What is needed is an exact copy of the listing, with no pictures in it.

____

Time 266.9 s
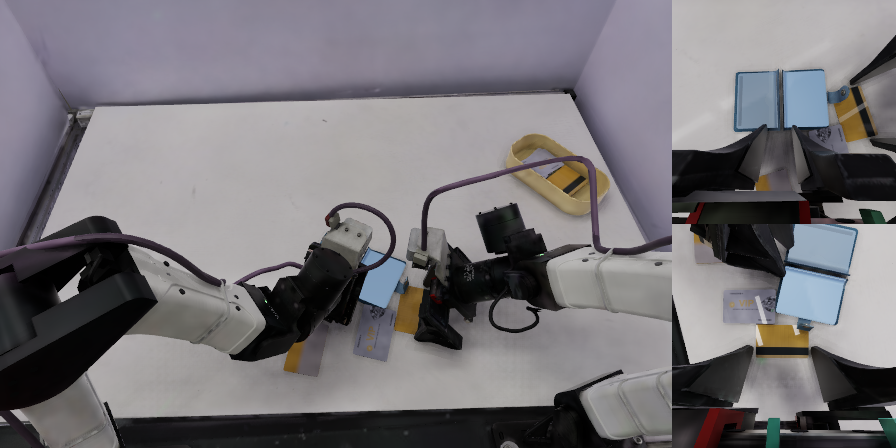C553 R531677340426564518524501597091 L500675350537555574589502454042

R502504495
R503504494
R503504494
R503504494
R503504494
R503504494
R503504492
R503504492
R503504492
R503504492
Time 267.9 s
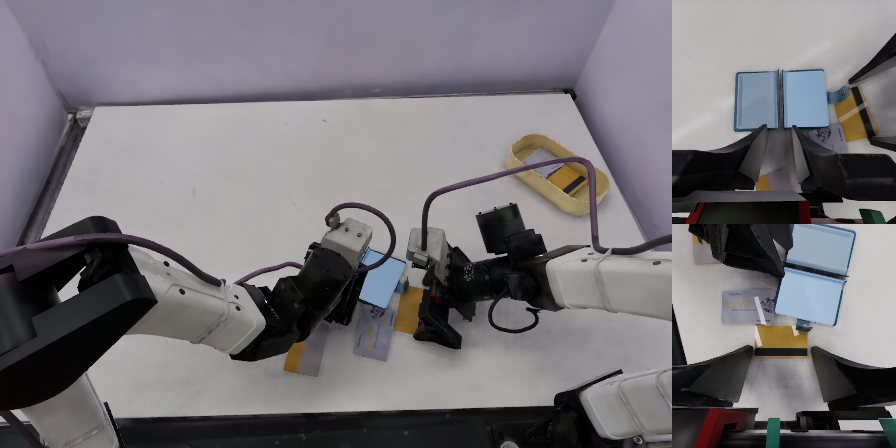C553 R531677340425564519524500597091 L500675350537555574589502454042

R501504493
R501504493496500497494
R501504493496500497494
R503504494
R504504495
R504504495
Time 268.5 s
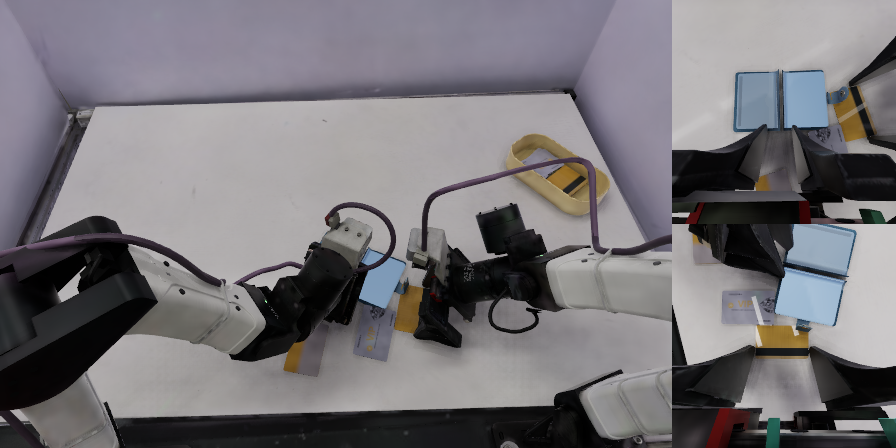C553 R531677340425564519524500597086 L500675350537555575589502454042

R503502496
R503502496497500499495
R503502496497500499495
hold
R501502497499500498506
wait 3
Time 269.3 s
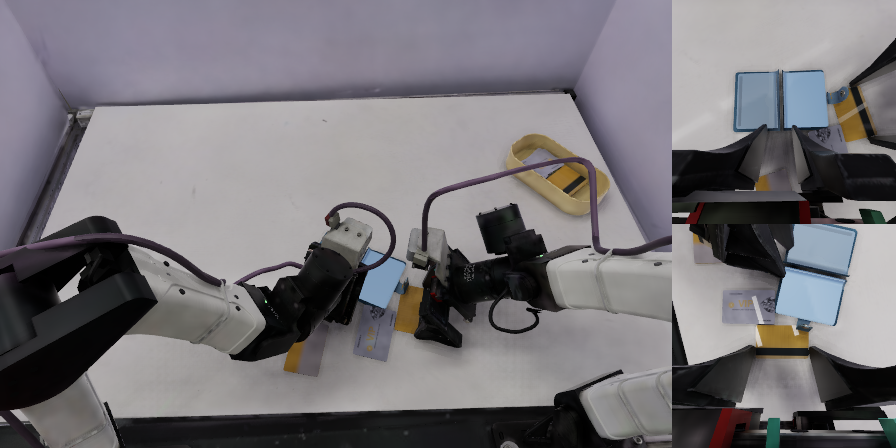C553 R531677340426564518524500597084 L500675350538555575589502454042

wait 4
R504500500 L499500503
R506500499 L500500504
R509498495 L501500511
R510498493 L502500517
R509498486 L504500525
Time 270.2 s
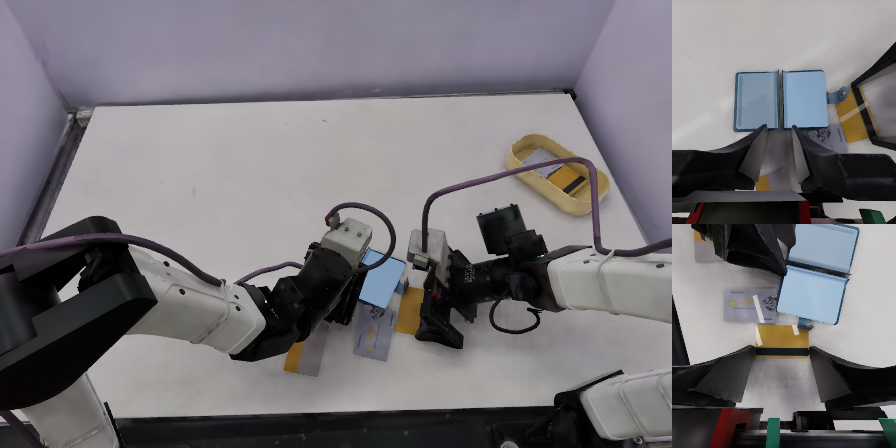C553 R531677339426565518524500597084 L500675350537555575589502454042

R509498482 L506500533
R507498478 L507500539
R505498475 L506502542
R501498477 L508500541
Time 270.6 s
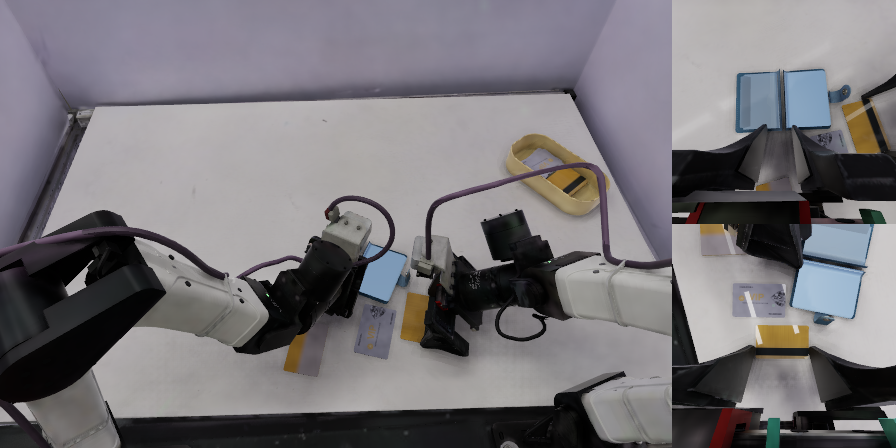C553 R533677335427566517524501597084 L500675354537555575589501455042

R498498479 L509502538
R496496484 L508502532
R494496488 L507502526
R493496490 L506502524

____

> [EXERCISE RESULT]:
Time 266.9 s
C553 R531677340426564518524501597091 L500675350537555574589502454042

R502504495
R503504494
R503504494
R503504494
R503504494
R503504494
R503504492
R503504492
R503504492
R503504492
Time 267.9 s
C553 R531677340425564519524500597091 L500675350537555574589502454042

R501504493
R501504493496500497494
R501504493496500497494
R503504494
R504504495
R504504495
Time 268.5 s
C553 R531677340425564519524500597086 L500675350537555575589502454042

R503502496
R503502496497500499495
R503502496497500499495
hold
R501502497499500498506
wait 3
Time 269.3 s
C553 R531677340426564518524500597084 L500675350538555575589502454042

wait 4
R504500500 L499500503
R506500499 L500500504
R509498495 L501500511
R510498493 L502500517
R509498486 L504500525
Time 270.2 s
C553 R531677339426565518524500597084 L500675350537555575589502454042

R509498482 L506500533
R507498478 L507500539
R505498475 L506502542
R501498477 L508500541
Time 270.6 s
C553 R533677335427566517524501597084 L500675354537555575589501455042

R498498479 L509502538
R496496484 L508502532
R494496488 L507502526
R493496490 L506502524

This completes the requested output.